В ближайшие дни Аркашка чувствовал себя скомканной газетой. Тревога заполнила всё его тело, растекаясь по мельчайшим капиллярам от кончиков пальцев до кончиков ушей. Он ходил по улицам с прищуренными глазами, исподлобья рассматривая фигуры крупных незнакомых мужчин. В каждом виделся убийца или сообщник. Аркашкина душа устала от страха и стремилась расслабиться дома рядом с папой или дядей Додиком, но ноги зачем-то несли его вместе с Лёвкой на городские задворки, в промышленные зоны с унылыми бетонными заборами, индустриальными свалками и огромными пустырями, идеальными для совершения кровавых преступлений. Фегин травил Аркашку жуткими историями, нагнетал, провоцировал, строил безумные гипотезы и тут же находил им подтверждение в виде дохлой собаки или доски с ржавыми гвоздями, облитыми красной краской. С его подачи они начали следить за Равилем, который стал куда более хмурым, и зачем-то ещё раз обследовали рыночный туалет. Дождавшись закрытия рынка, они юркнули внутрь и просветили фонариком все дыры.
– Мы должны найти улики, ускользнувшие от следствия¸– скомандовал Лёвка и, когда друг наклонился над очередным отверстием, резко гаркнул над его ухом.

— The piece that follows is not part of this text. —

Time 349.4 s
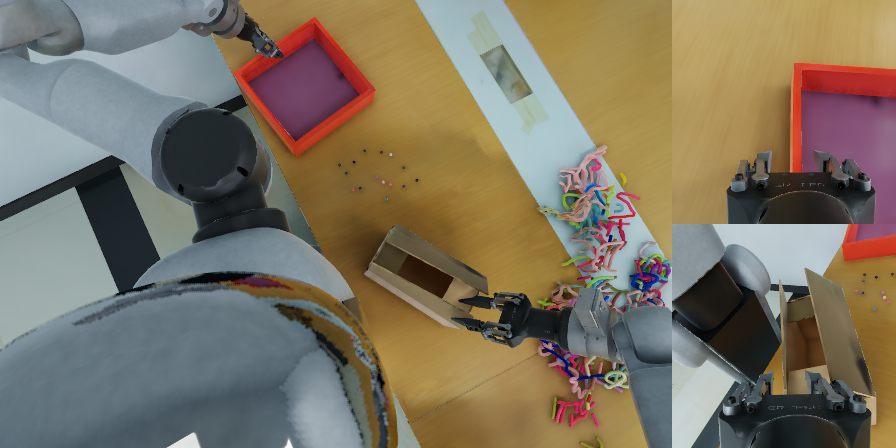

Аркашка вздрогнул, потерял равновесие и упал перед дырой на локти, измазав школьную рубашку.
– Дурак ты! – сорвался он на Фегина. – Я больше не играю в сыщиков. И вообще мне надо к контрольной готовиться.
– Давай-давай, умник! Только помни, мы много знаем, за нами следят! – припугнул Лёвка.

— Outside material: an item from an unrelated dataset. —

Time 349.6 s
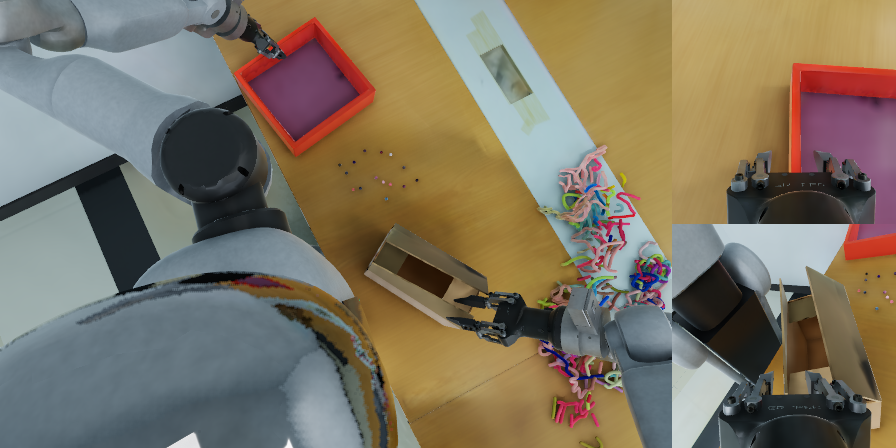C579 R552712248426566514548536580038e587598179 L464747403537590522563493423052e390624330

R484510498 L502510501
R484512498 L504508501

Во дворе было темно и пусто. Пахло первыми подсохшими листьями и канифолью. Аркашка обожал этот запах, исходящий из Гришиного светящегося окна, и по привычке постучал по стеклу:
– Дядь Гриш, я зайду?
– Давай, – донеслось изнутри, и он кинулся в подъезд.

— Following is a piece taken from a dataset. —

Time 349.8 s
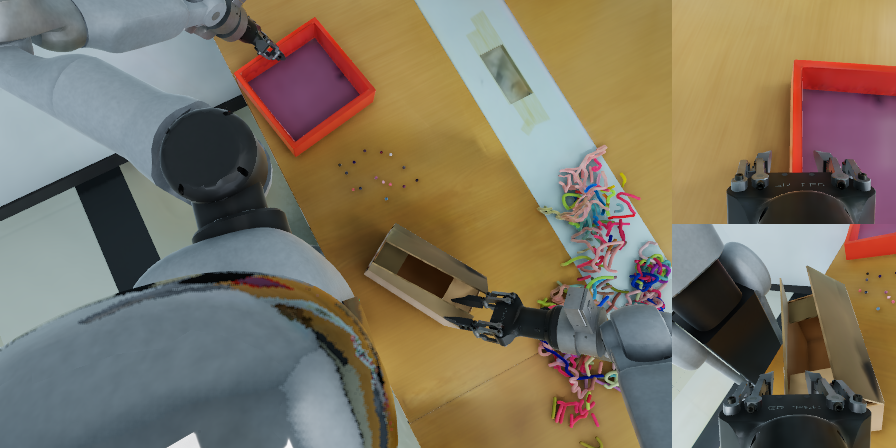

Гриша был известным радиолюбителем и всё время что-то лудил в своей комнате. Пацаны прозвали его «Паяльником». Аркашка, прикрыв за собой дверь, сел рядом с ним на табуретку и замер от удовольствия. Раскалённым медным жалом того самого паяльника Гриша плавил кусочек янтарной канифоли.
– Подай резистор, – скомандовал он.
Аркашка, распираемый гордостью, подцепил пинцетом черный сантиметровый цилиндрик из картонной коробки и положил на металлическую подставку, где происходило главное действо. Гриша набрал на кончик серебристый сплав олова, быстро окунул в канифоль и ловко соединил между собой волоски проводов. Аркашка блаженно втянул пары податливой канифольной смолы. Облаком Аладдиновой лампы они поднимались к потолку, выползали из дверных щелей в коридор и через окно вырывались во двор. В комнате Гриши этим запахом было пропитано всё, да и сам хозяин ходил насквозь пропахший канифолью, выдавая себя на расстоянии, где бы он ни появлялся.
– Что ты делал на похоронах? – строго спросил Гриша.
– Да ничего, – ответил Аркашка, – просто мы с Лёвкой ведём своё расследование.
– И что же вы расследовали?
– Какой-то огромный мужик его порешил, типа сбежавшего Дикого или Равиля-заточника, – сумничал Аркашка. – Вы маме только не говорите, что я школу прогулял.
– Ты бы не совался, куда не следовало, детектив, а то уши твои оторвут вместе с головой. – Гриша криво усмехнулся.
– Но вы же меня защитите, дядь Гриш?
– Защищу… если успею. – Он опустил голову и набрал на жало паяльника ещё немного припоя.
Глядя на крупные кисти радиогения, Аркашка с облегчением выдохнул. За Гришиными мощными плечами он чувствовал себя как за каменной стеной.